И оба они, Чесноков и прораб, поднялись и вышли. Горностаев, что-то обдумывая, чему-то улыбаясь, смотрел им вслед.
— Почему ты так сделал? — спросила она. — Ведь этот Чесноков, должно быть, отпетый, если его сами рабочие выставили. А ты один, своей властью…
— Власть по-разному должна себя проявлять, — сказал Горностаев. — Она иногда должна проявлять себя в милосердии. Вот я и проявил себя в милосердии. Может, я и сделал-то это, чтобы угодить тебе. Ты ведь ценишь милосердие, верно?
— Мне действительно стало его вдруг жаль.
— Ну вот, видишь, я сделал приятное тебе, ты сделай мне. Приходи сегодня.
— Нет.
— Ну вот что! — сказал он, вставая. — Власть должна проявлять себя в милосердии, но должна проявлять и в строгости. Своей властью я встречу тебя сегодня у Троицы и увезу к себе!.. Все! Ничего не желаю слушать! — И ушел.
А она осталась недовольная собой, будто совершила проступок, сама не знала какой.
Горностаев спустился вниз, на мороз, где стояла на площадке его новая белая «Волга», толпились люди, поджидая автобус, чтобы ехать в город.
Он сел в машину, завел. Пытался тронуться с места, но «Волга» буксовала, брызгала льдом, зарывалась в снег. Он нервничал, видя, как наблюдает народ и никто из толпы не приходит на помощь.
Вдруг из-за спины выскочил Чесноков в раздрызганном пальто, в красном размотанном шарфе. Кинулся к «Волге», уперся в задний бампер и, подставляя себя под брызги льда, под выхлопную липкую грязь, стал толкать. Машина с визгом вырвалась из снежной ямы, метнулась по площадке. Горностаев затормозил, приоткрыл дверцу.
— В город? — крикнул он Чеснокову. — Садись, подвезу!
На глазах стынущей на морозе толпы, словно мстя ей за равнодушие, посадил Чеснокова в свою белоснежную, с красными сиденьями «Волгу», погнал ее по дороге.
Чуть поворачивал голову, взглядывал на сидящего рядом неопрятного, еще тяжело дышащего парня, на его покрасневшее лицо. Испытывал к нему неясное любопытство.
— Что там такое Антонина Ивановна про тебя говорила? Где ты с ней познакомился?

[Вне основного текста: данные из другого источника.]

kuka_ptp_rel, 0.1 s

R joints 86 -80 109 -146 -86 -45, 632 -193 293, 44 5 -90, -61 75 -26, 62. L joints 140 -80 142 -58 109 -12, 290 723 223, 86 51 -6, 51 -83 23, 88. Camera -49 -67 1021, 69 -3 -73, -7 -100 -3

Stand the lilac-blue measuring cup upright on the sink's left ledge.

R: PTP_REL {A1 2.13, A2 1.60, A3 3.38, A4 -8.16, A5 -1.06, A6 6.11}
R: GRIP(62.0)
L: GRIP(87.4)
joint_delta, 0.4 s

— Мы как-то в автобусе вместе ехали. И там дурак один, дебил сопливый сидел. Жирный, румяный, во всем новом, как с витрины! И такая меня злость взяла! Тут нормальному человеку житья нет, в обносках ходишь, корку сосешь, а он за мой счет ест, пьет, румяный, как помидор! Ну и двинул его по мозгам легонько! Он после еще румяней стал. Массаж мозгам!
То, что сказал Чесноков, было безобразно и отвратительно. Но в этом безобразном было нечто, что увлекало Горностаева.

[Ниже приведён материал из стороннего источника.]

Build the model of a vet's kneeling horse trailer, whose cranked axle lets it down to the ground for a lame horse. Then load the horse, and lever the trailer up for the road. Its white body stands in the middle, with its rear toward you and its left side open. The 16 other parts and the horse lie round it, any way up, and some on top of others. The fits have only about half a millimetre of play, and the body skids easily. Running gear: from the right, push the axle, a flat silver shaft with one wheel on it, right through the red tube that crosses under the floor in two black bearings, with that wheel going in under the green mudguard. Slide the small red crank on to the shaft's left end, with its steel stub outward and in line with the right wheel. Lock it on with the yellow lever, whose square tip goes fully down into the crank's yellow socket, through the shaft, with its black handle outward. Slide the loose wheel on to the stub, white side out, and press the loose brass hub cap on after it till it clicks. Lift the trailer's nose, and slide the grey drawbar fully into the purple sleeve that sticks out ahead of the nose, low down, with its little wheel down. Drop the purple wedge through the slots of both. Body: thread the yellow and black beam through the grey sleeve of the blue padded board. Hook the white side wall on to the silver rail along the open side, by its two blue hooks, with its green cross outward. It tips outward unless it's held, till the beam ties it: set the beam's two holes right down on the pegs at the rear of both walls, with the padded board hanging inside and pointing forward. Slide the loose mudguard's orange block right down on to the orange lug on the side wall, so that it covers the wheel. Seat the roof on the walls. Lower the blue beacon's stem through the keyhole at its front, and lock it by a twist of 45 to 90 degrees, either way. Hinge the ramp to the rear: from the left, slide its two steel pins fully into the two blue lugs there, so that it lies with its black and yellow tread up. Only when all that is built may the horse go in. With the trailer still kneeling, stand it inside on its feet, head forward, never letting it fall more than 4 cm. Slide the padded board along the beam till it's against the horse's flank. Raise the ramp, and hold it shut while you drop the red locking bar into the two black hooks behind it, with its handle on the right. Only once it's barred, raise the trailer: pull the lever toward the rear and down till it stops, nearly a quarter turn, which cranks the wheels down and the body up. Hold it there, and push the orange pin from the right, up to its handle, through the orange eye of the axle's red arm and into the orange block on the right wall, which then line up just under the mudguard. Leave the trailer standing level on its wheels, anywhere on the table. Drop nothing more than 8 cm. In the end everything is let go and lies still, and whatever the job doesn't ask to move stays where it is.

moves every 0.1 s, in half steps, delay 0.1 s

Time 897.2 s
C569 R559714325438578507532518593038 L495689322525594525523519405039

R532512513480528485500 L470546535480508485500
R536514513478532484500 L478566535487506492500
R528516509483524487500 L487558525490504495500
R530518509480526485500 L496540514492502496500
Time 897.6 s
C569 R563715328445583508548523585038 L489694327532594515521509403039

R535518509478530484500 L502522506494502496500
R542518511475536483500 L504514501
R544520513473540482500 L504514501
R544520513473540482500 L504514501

— Вы меня сейчас спасли, из ямы за уши вытащили, — продолжал Чесноков. — Не стою я того, чтобы меня спасать. Топить меня надо, топить, как крысу топят! А вы не утопили, спасли. Значит, зачем-то я вам нужен. Не из жалости меня спасли, жалеть меня невозможно, такой я для всех противный. Я ведь чувствую — вы в машину меня посадили, а я вам противен. Значит, спасли не из жалости, а потому, что нужен для чего-то. Для чего, не знаю и знать не желаю. Но если прикажете: «Чеснок, выбросься из машины!» — выброшусь. «Чеснок, убей того-то», — убью! Я для вас теперь все сделаю, только прикажите!